An analyzer equipped with a probe for dispensing any of a plurality of types of liquids containing different components into a predetermined container,
Moving means for moving the probe to a predetermined position;
Suction / discharge means for sucking or discharging a predetermined liquid using the probe;
A cleaning means for cleaning the probe;
Control means for controlling the moving means, the suction / discharge means, and the cleaning means;
Mode management means that associates and manages cleaning modes of the same processing time between different liquid types with different processing contents for each liquid type,
With
The control means controls the moving means and the suction / discharge means, and when one of the plurality of types of liquid is dispensed into the predetermined container by the probe, the type of the dispensed liquid is determined. The mode management unit specifies the cleaning mode associated with the specified liquid type, and controls the moving unit, the suction / discharge unit, and the cleaning unit according to the processing content of the specified cleaning mode. To clean the probe ,
At least one of the cleaning modes associated with each of the different liquid types includes a process of holding a cleaning liquid for cleaning the probe for a predetermined time as the processing content . The predetermined container stores a specimen to be analyzed,
The liquid is a reagent for measuring a specific analysis item for the specimen, and is classified according to the analysis item,
The mode management means manages the cleaning mode of the different processing content for each analysis item,
2. The analyzer according to claim 1, wherein the control means specifies an analysis item corresponding to the dispensed reagent, and specifies a cleaning mode associated with the specified analysis item from the mode management means. .   The analyzer according to claim 1, wherein the liquid is a sample to be analyzed.

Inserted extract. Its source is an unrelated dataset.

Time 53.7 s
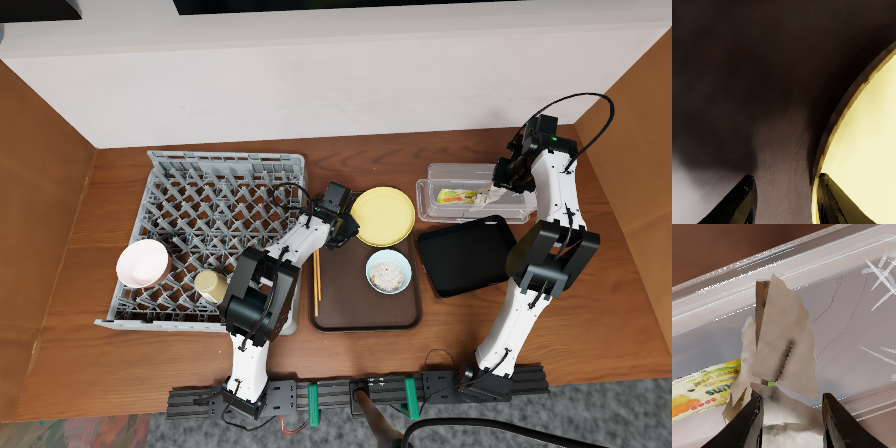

A probe cleaning method for cleaning a probe for dispensing any of a plurality of types of liquids containing different components into a predetermined container,
A mode management step for managing the cleaning mode in association with the cleaning mode of the same processing time between different types of liquid with different processing contents for each type of liquid;
A dispensing step of dispensing any of the plurality of types of liquids into the predetermined container using the probe;
A type identifying step for identifying the type of the liquid dispensed in the dispensing step;
A mode specifying step for specifying a cleaning mode associated with the type of the liquid specified in the type specifying step;
A cleaning step of cleaning the probe according to the processing content of the cleaning mode specified in the mode specifying step;
Only including,
At least one of the cleaning modes associated with each of the different liquid types includes a process of holding a cleaning liquid for cleaning the probe for a predetermined time as the processing content . The predetermined container stores a specimen to be analyzed,
The liquid is a reagent for measuring a specific analysis item for the specimen, and is classified according to the analysis item,
The mode management step manages a cleaning mode of the different processing content for each analysis item,
The type identifying step identifies the analysis item corresponding to the reagent dispensed in the dispensing step,
The probe cleaning method according to claim 4 , wherein the mode specifying step specifies a cleaning mode associated with the analysis item. The probe cleaning method according to claim 4 , wherein the liquid is a specimen to be analyzed.